Academic Poster Generator
Complete workflow for generating academic research posters from PDF literature; use when you need to extract paper content from PDFs and produce a LaTeX-based poster (beamerposter/tikzposter/baposter) with mandatory figure generation and a final rendered HTML deliverable.
SKILL.md
When to Use
- You have one or more research paper PDFs and need a conference-style poster draft with standard sections (Intro/Methods/Results/Conclusions).
- You want to automatically extract title/authors/abstract/sections from a PDF and restructure them into concise poster bullet points.
- You need a LaTeX poster scaffold using beamerposter, tikzposter, or baposter, with standard poster sizes (A0/A1/36×48").
- You must ensure posters are visual-first (at least 2–3 generated figures) and pass an automated quality gate before delivery.
- You want a browser-viewable final output (
poster.rendered.html) rather than a compiled PDF (PDF compilation is optional).
Key Features
- End-to-end pipeline: PDF → metadata extraction → content structuring → figure generation → LaTeX poster assembly → HTML base conversion → agent rendering → final HTML.
- Scripted PDF processing:
- Convert PDF pages to images for reference.
- Extract metadata (title, authors, abstract, section structure).
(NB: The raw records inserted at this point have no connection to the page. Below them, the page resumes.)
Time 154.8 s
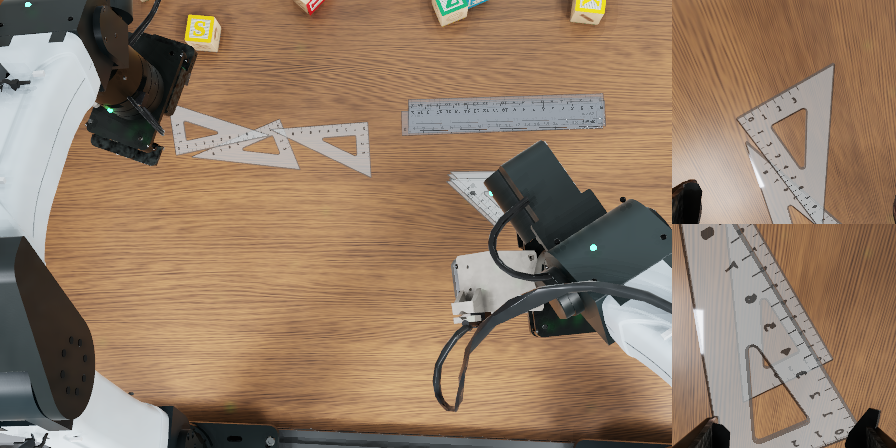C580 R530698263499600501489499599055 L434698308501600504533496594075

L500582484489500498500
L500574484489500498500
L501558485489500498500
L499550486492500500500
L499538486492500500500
- Structure content into poster-ready bullet points with word limits.
- Mandatory figure workflow:
- Generate at least 2–3 figures (schematics/flowcharts/mechanisms/comparison charts).
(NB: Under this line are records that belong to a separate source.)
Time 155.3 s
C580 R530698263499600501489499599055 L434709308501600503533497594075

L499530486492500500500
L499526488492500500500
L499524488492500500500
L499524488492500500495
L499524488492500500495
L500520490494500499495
- Insert figures into LaTeX templates automatically or via config.
- Template support:
assets/templates/beamerposter-template.texassets/templates/tikzposter-template.texassets/templates/baposter-template.tex
- HTML-first delivery policy:
- Final deliverables:
poster.rendered.html+figures/ - Intermediate artifacts are temporary and must not be returned.
- Final deliverables:
- Quality control:
- Automated checks for HTML/LaTeX outputs.
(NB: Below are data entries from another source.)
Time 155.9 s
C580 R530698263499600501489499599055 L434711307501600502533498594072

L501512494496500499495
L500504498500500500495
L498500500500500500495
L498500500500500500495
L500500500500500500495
- Manual checklist reference:
references/poster_quality_checklist.md
- Design guidance:
- Poster design principles:
references/design_principles.md
- Poster design principles:
Dependencies
Python (recommended)
- Python
>=3.8 pypdf(version not pinned)pdfplumber(version not pinned)pdf2image(version not pinned)pytesseract(version not pinned; required for OCR on scanned PDFs)pandas(version not pinned; optional for table handling)Pillow(version not pinned)matplotlib(version not pinned)
Install (example):
pip install pypdf pdfplumber pdf2image pytesseract pandas pillow matplotlib
System tools
tesseract-ocr(for OCR; required only for scanned PDFs)- Poppler utilities (commonly required by
pdf2image, e.g.,pdftoppm)
LaTeX (optional, only if compiling PDF)
- TeX Live / MiKTeX / MacTeX
- TeX packages (via
tlmgr, names may vary by distribution):beamerpostertikzposterbaposterqrcodexcolortcolorboxsubcaptiongraphics
Example:
tlmgr install beamerposter tikzposter baposter qrcode xcolor tcolorbox subcaption graphics
HTML conversion
pandoc(required for--html-onlybase HTML generation)pdf2htmlEX(optional; only if doing PDF → HTML rendering)
Example Usage
1) Run the end-to-end pipeline (recommended)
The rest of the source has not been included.